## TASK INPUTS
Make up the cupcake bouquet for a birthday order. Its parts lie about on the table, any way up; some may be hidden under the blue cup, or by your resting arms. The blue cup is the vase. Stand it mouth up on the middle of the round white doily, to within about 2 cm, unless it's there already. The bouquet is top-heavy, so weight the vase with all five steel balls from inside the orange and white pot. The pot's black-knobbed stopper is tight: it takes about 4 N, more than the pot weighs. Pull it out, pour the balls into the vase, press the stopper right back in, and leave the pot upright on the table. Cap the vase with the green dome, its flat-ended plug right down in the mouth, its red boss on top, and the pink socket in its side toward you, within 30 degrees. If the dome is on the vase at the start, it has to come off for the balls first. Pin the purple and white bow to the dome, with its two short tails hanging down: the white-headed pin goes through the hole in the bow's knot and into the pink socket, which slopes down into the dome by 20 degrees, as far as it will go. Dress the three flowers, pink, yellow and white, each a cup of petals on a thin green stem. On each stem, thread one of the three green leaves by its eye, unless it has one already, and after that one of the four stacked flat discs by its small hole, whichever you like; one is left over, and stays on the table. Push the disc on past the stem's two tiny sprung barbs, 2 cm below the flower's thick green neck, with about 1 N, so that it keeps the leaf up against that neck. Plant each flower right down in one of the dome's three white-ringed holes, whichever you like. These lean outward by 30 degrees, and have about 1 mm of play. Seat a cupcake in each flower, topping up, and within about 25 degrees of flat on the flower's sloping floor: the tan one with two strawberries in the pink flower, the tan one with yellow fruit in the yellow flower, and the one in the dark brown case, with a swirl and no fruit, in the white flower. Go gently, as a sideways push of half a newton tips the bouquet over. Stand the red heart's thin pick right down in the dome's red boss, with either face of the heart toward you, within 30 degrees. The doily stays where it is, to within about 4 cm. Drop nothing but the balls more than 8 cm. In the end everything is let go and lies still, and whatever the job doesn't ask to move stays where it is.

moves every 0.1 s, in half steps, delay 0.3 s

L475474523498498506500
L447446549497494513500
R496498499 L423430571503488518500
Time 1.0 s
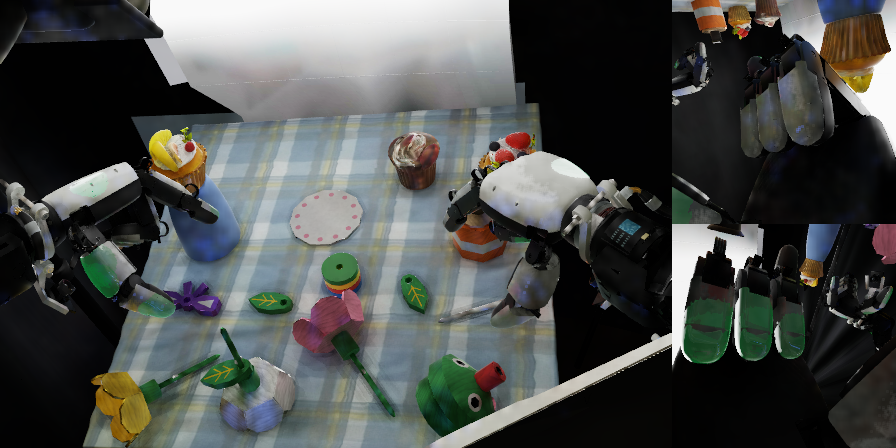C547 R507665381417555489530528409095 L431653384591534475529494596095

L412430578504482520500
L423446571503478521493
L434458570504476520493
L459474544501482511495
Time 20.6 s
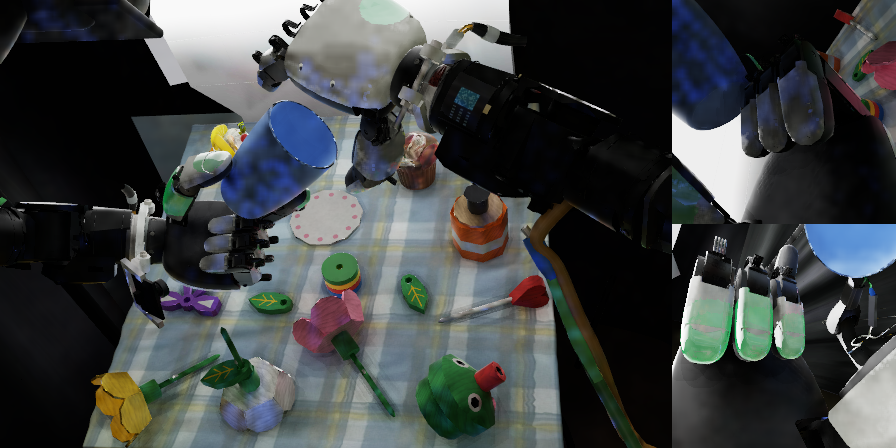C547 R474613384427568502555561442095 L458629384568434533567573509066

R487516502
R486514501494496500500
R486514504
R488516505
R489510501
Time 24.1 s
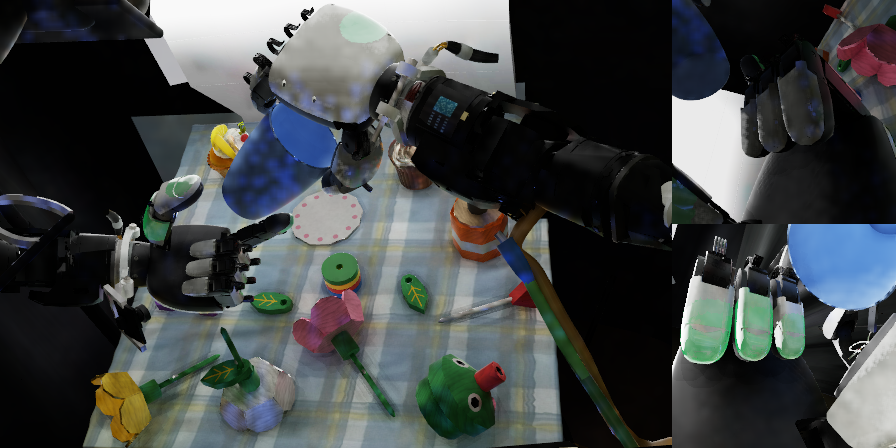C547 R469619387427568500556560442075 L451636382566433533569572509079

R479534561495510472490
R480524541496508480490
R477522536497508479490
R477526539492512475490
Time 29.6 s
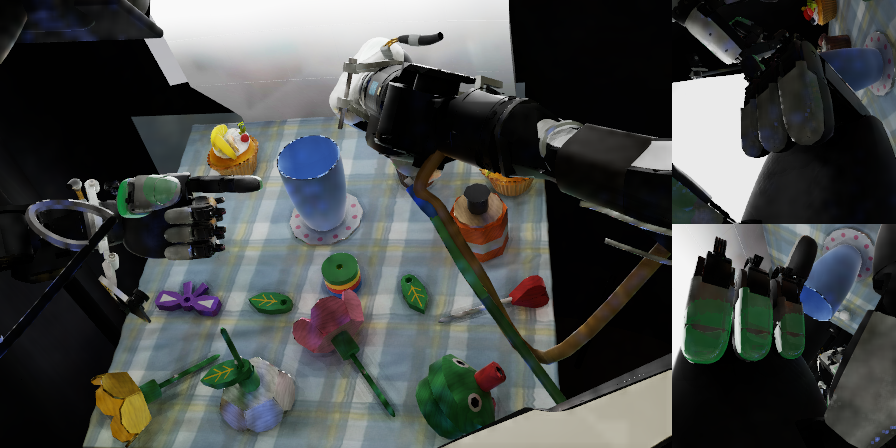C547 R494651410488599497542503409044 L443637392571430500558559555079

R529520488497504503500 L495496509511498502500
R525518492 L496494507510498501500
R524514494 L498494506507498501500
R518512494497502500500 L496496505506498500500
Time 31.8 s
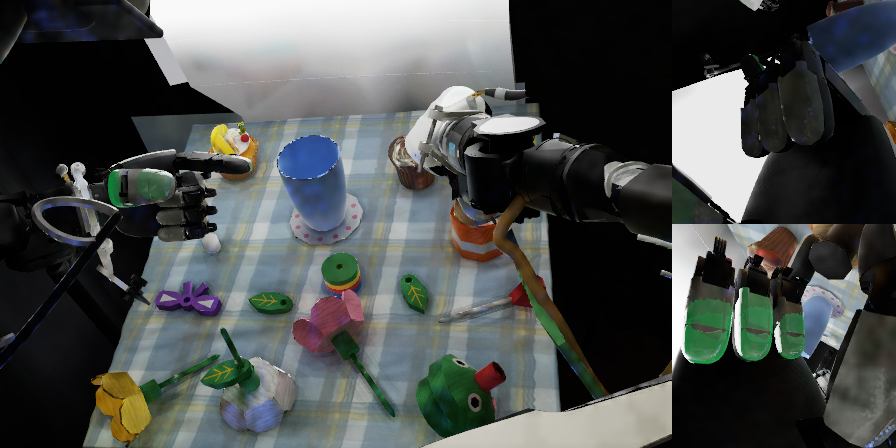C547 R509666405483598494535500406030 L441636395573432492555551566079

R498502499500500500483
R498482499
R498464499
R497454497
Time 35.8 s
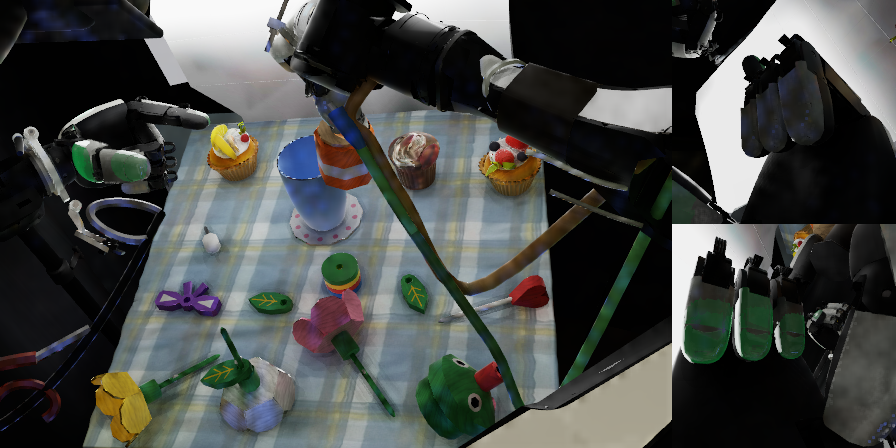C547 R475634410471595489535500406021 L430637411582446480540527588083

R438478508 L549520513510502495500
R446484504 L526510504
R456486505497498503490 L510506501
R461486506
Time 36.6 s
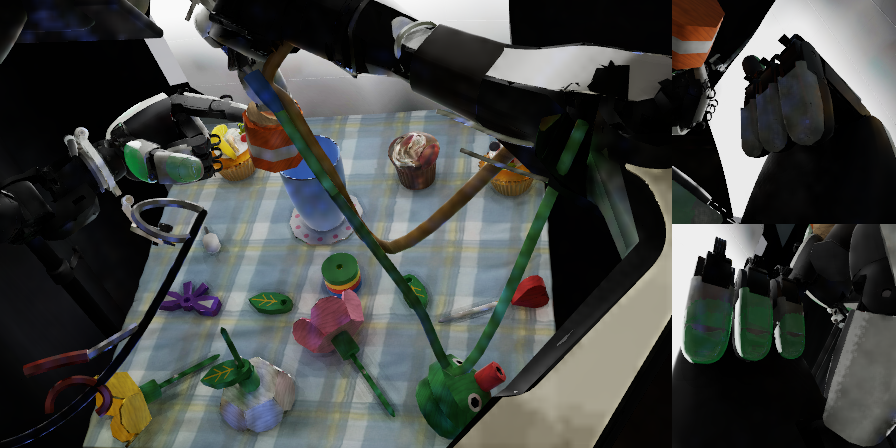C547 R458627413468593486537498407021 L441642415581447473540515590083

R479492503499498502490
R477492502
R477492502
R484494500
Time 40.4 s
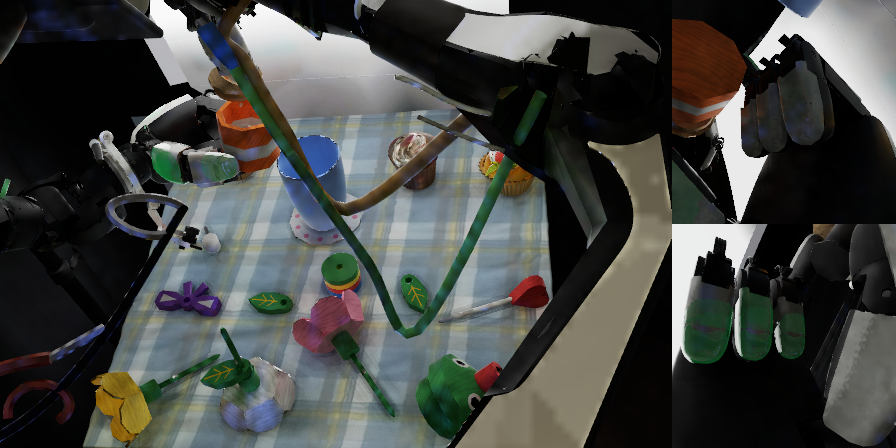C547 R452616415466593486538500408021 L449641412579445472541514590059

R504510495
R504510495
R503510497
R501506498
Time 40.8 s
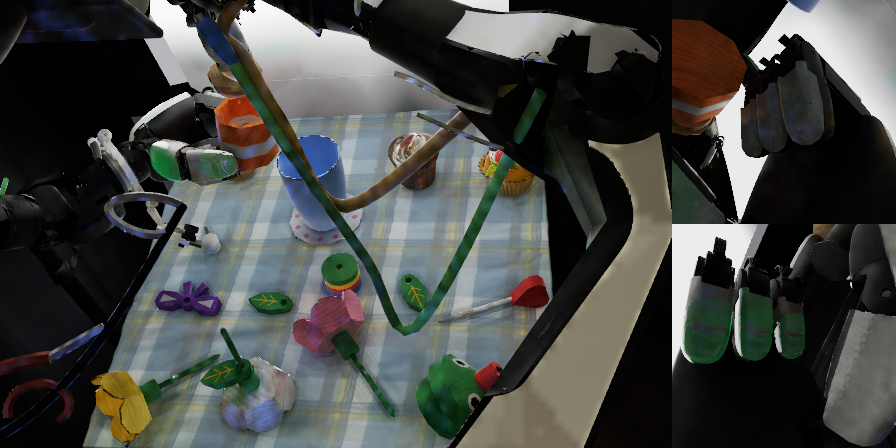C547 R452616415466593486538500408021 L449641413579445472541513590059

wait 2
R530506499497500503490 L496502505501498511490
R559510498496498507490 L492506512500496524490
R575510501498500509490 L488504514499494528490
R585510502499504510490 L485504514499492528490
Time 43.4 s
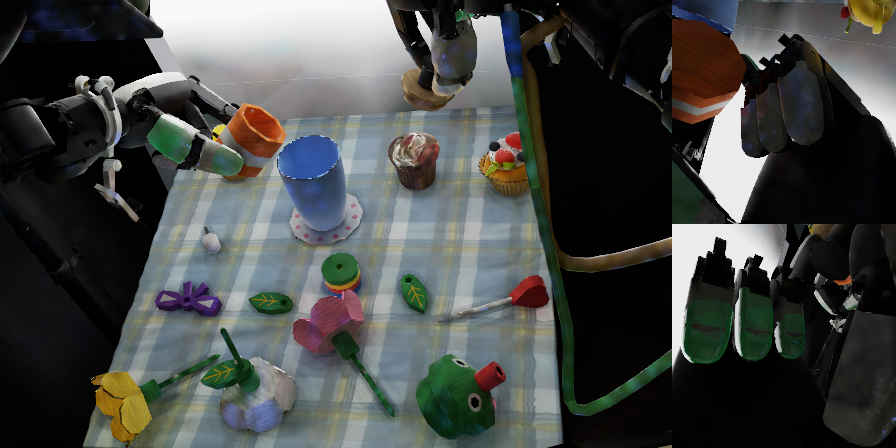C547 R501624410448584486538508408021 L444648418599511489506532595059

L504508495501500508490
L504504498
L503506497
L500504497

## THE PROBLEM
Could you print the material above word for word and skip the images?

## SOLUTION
Make up the cupcake bouquet for a birthday order. Its parts lie about on the table, any way up; some may be hidden under the blue cup, or by your resting arms. The blue cup is the vase. Stand it mouth up on the middle of the round white doily, to within about 2 cm, unless it's there already. The bouquet is top-heavy, so weight the vase with all five steel balls from inside the orange and white pot. The pot's black-knobbed stopper is tight: it takes about 4 N, more than the pot weighs. Pull it out, pour the balls into the vase, press the stopper right back in, and leave the pot upright on the table. Cap the vase with the green dome, its flat-ended plug right down in the mouth, its red boss on top, and the pink socket in its side toward you, within 30 degrees. If the dome is on the vase at the start, it has to come off for the balls first. Pin the purple and white bow to the dome, with its two short tails hanging down: the white-headed pin goes through the hole in the bow's knot and into the pink socket, which slopes down into the dome by 20 degrees, as far as it will go. Dress the three flowers, pink, yellow and white, each a cup of petals on a thin green stem. On each stem, thread one of the three green leaves by its eye, unless it has one already, and after that one of the four stacked flat discs by its small hole, whichever you like; one is left over, and stays on the table. Push the disc on past the stem's two tiny sprung barbs, 2 cm below the flower's thick green neck, with about 1 N, so that it keeps the leaf up against that neck. Plant each flower right down in one of the dome's three white-ringed holes, whichever you like. These lean outward by 30 degrees, and have about 1 mm of play. Seat a cupcake in each flower, topping up, and within about 25 degrees of flat on the flower's sloping floor: the tan one with two strawberries in the pink flower, the tan one with yellow fruit in the yellow flower, and the one in the dark brown case, with a swirl and no fruit, in the white flower. Go gently, as a sideways push of half a newton tips the bouquet over. Stand the red heart's thin pick right down in the dome's red boss, with either face of the heart toward you, within 30 degrees. The doily stays where it is, to within about 4 cm. Drop nothing but the balls more than 8 cm. In the end everything is let go and lies still, and whatever the job doesn't ask to move stays where it is.

moves every 0.1 s, in half steps, delay 0.3 s

L475474523498498506500
L447446549497494513500
R496498499 L423430571503488518500
Time 1.0 s
C547 R507665381417555489530528409095 L431653384591534475529494596095

L412430578504482520500
L423446571503478521493
L434458570504476520493
L459474544501482511495
Time 20.6 s
C547 R474613384427568502555561442095 L458629384568434533567573509066

R487516502
R486514501494496500500
R486514504
R488516505
R489510501
Time 24.1 s
C547 R469619387427568500556560442075 L451636382566433533569572509079

R479534561495510472490
R480524541496508480490
R477522536497508479490
R477526539492512475490
Time 29.6 s
C547 R494651410488599497542503409044 L443637392571430500558559555079

R529520488497504503500 L495496509511498502500
R525518492 L496494507510498501500
R524514494 L498494506507498501500
R518512494497502500500 L496496505506498500500
Time 31.8 s
C547 R509666405483598494535500406030 L441636395573432492555551566079

R498502499500500500483
R498482499
R498464499
R497454497
Time 35.8 s
C547 R475634410471595489535500406021 L430637411582446480540527588083

R438478508 L549520513510502495500
R446484504 L526510504
R456486505497498503490 L510506501
R461486506
Time 36.6 s
C547 R458627413468593486537498407021 L441642415581447473540515590083

R479492503499498502490
R477492502
R477492502
R484494500
Time 40.4 s
C547 R452616415466593486538500408021 L449641412579445472541514590059

R504510495
R504510495
R503510497
R501506498
Time 40.8 s
C547 R452616415466593486538500408021 L449641413579445472541513590059

wait 2
R530506499497500503490 L496502505501498511490
R559510498496498507490 L492506512500496524490
R575510501498500509490 L488504514499494528490
R585510502499504510490 L485504514499492528490
Time 43.4 s
C547 R501624410448584486538508408021 L444648418599511489506532595059

L504508495501500508490
L504504498
L503506497
L500504497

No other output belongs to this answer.